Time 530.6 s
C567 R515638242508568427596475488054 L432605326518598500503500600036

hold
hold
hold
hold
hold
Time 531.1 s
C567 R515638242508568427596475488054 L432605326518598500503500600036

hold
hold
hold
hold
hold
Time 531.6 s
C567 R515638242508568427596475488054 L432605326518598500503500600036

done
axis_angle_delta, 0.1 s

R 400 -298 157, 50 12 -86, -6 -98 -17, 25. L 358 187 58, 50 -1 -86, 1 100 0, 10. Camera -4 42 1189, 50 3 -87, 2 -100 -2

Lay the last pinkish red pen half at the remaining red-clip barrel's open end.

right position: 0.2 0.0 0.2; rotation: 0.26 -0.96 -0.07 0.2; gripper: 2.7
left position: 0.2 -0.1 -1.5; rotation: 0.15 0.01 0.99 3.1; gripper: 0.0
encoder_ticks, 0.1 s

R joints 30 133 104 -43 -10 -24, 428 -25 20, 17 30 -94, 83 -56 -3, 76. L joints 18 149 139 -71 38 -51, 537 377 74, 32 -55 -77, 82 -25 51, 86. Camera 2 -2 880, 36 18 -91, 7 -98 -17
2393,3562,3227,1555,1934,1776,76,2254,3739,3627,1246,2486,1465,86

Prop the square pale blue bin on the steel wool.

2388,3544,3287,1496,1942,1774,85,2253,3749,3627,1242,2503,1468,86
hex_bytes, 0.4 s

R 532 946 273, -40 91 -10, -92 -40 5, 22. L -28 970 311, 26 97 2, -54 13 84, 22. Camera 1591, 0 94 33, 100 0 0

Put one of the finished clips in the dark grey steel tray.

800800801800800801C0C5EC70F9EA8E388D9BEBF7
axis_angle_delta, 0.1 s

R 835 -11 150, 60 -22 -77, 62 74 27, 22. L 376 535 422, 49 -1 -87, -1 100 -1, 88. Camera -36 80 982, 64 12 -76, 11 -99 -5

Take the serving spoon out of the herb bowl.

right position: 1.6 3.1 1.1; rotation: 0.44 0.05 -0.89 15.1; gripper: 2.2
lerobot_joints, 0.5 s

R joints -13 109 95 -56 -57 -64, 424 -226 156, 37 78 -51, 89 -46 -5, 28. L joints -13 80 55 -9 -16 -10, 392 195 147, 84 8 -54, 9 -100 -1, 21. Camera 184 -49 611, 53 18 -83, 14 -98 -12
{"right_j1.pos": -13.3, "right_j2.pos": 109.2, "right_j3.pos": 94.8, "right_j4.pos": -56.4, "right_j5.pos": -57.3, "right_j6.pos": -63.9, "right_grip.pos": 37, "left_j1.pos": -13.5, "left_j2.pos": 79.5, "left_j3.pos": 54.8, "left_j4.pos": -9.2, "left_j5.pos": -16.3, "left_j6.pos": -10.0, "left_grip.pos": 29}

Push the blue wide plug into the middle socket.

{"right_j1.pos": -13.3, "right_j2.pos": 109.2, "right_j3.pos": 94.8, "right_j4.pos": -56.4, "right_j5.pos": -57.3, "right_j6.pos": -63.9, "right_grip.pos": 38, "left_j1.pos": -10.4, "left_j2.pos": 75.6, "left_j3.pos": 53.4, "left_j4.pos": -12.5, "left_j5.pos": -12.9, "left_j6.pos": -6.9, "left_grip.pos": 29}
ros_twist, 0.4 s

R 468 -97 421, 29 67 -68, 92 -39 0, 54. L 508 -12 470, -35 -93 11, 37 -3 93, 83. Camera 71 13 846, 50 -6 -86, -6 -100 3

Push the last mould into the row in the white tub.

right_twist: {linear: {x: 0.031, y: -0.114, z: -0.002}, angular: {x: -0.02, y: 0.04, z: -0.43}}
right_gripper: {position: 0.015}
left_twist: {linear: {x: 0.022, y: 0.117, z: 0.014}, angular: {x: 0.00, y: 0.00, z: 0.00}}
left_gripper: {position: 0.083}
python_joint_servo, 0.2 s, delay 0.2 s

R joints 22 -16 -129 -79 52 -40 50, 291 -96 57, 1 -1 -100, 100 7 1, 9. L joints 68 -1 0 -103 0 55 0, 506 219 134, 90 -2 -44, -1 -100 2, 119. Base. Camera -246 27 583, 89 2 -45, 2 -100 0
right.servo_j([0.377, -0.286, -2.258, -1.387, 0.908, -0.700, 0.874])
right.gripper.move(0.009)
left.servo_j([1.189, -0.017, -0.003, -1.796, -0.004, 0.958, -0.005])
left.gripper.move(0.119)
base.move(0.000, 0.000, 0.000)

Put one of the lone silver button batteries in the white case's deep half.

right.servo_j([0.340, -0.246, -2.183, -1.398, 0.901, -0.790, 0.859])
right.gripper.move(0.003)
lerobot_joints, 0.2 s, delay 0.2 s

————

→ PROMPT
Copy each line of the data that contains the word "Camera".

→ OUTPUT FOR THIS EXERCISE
R 400 -298 157, 50 12 -86, -6 -98 -17, 25. L 358 187 58, 50 -1 -86, 1 100 0, 10. Camera -4 42 1189, 50 3 -87, 2 -100 -2
R joints 30 133 104 -43 -10 -24, 428 -25 20, 17 30 -94, 83 -56 -3, 76. L joints 18 149 139 -71 38 -51, 537 377 74, 32 -55 -77, 82 -25 51, 86. Camera 2 -2 880, 36 18 -91, 7 -98 -17
R 532 946 273, -40 91 -10, -92 -40 5, 22. L -28 970 311, 26 97 2, -54 13 84, 22. Camera 1591, 0 94 33, 100 0 0
R 835 -11 150, 60 -22 -77, 62 74 27, 22. L 376 535 422, 49 -1 -87, -1 100 -1, 88. Camera -36 80 982, 64 12 -76, 11 -99 -5
R joints -13 109 95 -56 -57 -64, 424 -226 156, 37 78 -51, 89 -46 -5, 28. L joints -13 80 55 -9 -16 -10, 392 195 147, 84 8 -54, 9 -100 -1, 21. Camera 184 -49 611, 53 18 -83, 14 -98 -12
R 468 -97 421, 29 67 -68, 92 -39 0, 54. L 508 -12 470, -35 -93 11, 37 -3 93, 83. Camera 71 13 846, 50 -6 -86, -6 -100 3
R joints 22 -16 -129 -79 52 -40 50, 291 -96 57, 1 -1 -100, 100 7 1, 9. L joints 68 -1 0 -103 0 55 0, 506 219 134, 90 -2 -44, -1 -100 2, 119. Base. Camera -246 27 583, 89 2 -45, 2 -100 0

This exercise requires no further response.